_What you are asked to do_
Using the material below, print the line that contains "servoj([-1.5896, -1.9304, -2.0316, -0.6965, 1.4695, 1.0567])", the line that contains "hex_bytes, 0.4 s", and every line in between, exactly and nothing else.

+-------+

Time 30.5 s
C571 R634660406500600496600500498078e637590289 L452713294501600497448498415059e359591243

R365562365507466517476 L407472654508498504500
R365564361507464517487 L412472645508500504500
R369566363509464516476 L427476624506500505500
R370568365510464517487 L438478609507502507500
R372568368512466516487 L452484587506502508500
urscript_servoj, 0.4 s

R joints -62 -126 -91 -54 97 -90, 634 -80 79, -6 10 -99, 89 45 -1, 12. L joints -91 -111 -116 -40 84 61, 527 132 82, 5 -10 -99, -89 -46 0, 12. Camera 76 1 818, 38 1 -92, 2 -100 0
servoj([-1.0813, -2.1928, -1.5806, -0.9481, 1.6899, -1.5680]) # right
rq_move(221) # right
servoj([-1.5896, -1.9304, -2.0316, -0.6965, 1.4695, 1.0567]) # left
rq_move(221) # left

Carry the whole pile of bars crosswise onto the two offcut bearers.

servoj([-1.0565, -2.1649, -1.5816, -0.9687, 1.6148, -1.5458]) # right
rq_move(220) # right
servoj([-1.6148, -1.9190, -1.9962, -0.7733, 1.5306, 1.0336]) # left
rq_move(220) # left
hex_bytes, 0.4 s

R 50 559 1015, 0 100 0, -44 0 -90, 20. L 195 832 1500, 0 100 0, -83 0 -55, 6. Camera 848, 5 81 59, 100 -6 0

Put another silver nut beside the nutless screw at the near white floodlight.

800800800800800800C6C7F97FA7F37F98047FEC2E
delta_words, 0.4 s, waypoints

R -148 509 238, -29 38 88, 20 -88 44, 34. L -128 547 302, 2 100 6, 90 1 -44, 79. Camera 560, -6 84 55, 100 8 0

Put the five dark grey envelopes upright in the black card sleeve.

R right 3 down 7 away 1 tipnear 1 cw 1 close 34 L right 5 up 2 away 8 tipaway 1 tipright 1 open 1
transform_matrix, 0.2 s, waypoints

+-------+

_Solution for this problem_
servoj([-1.5896, -1.9304, -2.0316, -0.6965, 1.4695, 1.0567]) # left
rq_move(221) # left

Carry the whole pile of bars crosswise onto the two offcut bearers.

servoj([-1.0565, -2.1649, -1.5816, -0.9687, 1.6148, -1.5458]) # right
rq_move(220) # right
servoj([-1.6148, -1.9190, -1.9962, -0.7733, 1.5306, 1.0336]) # left
rq_move(220) # left
hex_bytes, 0.4 s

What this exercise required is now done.